Add floating point intrinsics for arm32 and arm64 devices.
Add integer intrinsics for arm64 devices.

Bug: 17366024
Change-Id: Id4240f549033deb262815c7145d69820e5fd7b92
diff --git a/services/audioflinger/AudioResamplerFirProcess.h b/services/audioflinger/AudioResamplerFirProcess.h
index 1118bf8..91d7c54 100644
--- a/services/audioflinger/AudioResamplerFirProcess.h
+++ b/services/audioflinger/AudioResamplerFirProcess.h
@@ -243,6 +243,9 @@
     }
 }
 
+/* Calculates a single output frame from a polyphase resampling filter.
+ * See Process() for parameter details.
+ */
 template <int CHANNELS, int STRIDE, typename TC, typename TI, typename TO>
 static inline
 void ProcessL(TO* const out,
@@ -256,6 +259,39 @@
     ProcessBase<CHANNELS, STRIDE, InterpNull>(out, count, coefsP, coefsN, sP, sN, 0, volumeLR);
 }
 
+/*
+ * Calculates a single output frame from a polyphase resampling filter,
+ * with filter phase interpolation.
+ *
+ * @param out should point to the output buffer with space for at least one output frame.
+ *
+ * @param count should be half the size of the total filter length (halfNumCoefs), as we
+ * use symmetry in filter coefficients to evaluate two dot products.
+ *
+ * @param coefsP is one phase of the polyphase filter bank of size halfNumCoefs, corresponding
+ * to the positive sP.
+ *
+ * @param coefsN is one phase of the polyphase filter bank of size halfNumCoefs, corresponding
+ * to the negative sN.
+ *
+ * @param coefsP1 is the next phase of coefsP (used for interpolation).
+ *
+ * @param coefsN1 is the next phase of coefsN (used for interpolation).
+ *
+ * @param sP is the positive half of the coefficients (as viewed by a convolution),
+ * starting at the original samples pointer and decrementing (by CHANNELS).
+ *
+ * @param sN is the negative half of the samples (as viewed by a convolution),
+ * starting at the original samples pointer + CHANNELS and incrementing (by CHANNELS).
+ *
+ * @param lerpP The fractional siting between the polyphase indices is given by the bits
+ * below coefShift.

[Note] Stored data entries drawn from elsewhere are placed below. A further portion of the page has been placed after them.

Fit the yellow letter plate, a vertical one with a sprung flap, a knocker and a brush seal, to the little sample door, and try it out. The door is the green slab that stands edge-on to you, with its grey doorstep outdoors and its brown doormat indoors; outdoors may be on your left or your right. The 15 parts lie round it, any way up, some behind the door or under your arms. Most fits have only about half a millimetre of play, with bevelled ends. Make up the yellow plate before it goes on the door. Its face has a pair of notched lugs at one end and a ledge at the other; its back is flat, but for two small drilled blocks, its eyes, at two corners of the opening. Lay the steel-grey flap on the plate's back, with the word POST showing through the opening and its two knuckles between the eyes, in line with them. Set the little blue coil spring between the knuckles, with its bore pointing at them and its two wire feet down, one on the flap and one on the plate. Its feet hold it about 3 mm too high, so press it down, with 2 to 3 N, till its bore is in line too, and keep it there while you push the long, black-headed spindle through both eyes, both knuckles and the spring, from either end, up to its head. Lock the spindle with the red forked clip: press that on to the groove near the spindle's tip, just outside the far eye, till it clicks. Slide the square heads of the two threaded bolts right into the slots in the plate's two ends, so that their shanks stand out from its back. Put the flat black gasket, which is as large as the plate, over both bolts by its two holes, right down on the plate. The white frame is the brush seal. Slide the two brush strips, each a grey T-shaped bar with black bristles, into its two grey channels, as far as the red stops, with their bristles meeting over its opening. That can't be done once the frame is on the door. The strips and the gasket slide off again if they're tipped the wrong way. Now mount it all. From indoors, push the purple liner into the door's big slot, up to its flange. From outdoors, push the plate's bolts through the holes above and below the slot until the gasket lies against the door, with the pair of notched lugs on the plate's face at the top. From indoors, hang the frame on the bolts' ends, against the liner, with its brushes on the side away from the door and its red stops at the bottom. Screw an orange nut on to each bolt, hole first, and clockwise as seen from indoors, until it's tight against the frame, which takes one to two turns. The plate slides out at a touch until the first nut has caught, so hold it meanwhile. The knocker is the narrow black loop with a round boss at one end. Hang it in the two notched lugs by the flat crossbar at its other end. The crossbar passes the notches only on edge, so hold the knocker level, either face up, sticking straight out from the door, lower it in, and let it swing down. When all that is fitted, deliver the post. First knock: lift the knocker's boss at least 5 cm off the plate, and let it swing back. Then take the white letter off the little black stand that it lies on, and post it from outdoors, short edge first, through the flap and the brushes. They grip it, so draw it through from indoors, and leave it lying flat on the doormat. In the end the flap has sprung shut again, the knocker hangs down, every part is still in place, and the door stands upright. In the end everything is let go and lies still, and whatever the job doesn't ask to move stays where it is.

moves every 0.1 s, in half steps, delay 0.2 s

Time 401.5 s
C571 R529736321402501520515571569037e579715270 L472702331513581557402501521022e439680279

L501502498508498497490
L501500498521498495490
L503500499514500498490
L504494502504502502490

See fir() for details.
+ *
+ * @param volumeLR is a pointer to an array of two 32 bit volume values, one per stereo channel,
+ * expressed as a S32 integer or float.  A negative value inverts the channel 180 degrees.
+ * The pointer volumeLR should be aligned to a minimum of 8 bytes.
+ * A typical value for volume is 0x1000 to align to a unity gain output of 20.12.
+ */
 template <int CHANNELS, int STRIDE, typename TC, typename TI, typename TO, typename TINTERP>
 static inline
 void Process(TO* const out,
@@ -274,7 +310,7 @@
 }
 
 /*
- * Calculates a single output frame (two samples) from input sample pointer.
+ * Calculates a single output frame from input sample pointer.
  *
  * This sets up the params for the accelerated Process() and ProcessL()
  * functions to do the appropriate dot products.
@@ -309,7 +345,7 @@
  * the positive half of the filter is dot product from samples to samples-halfNumCoefs+1.
  *
  * @param volumeLR is a pointer to an array of two 32 bit volume values, one per stereo channel,
- * expressed as a S32 integer.  A negative value inverts the channel 180 degrees.
+ * expressed as a S32 integer or float.  A negative value inverts the channel 180 degrees.
  * The pointer volumeLR should be aligned to a minimum of 8 bytes.
  * A typical value for volume is 0x1000 to align to a unity gain output of 20.12.
  *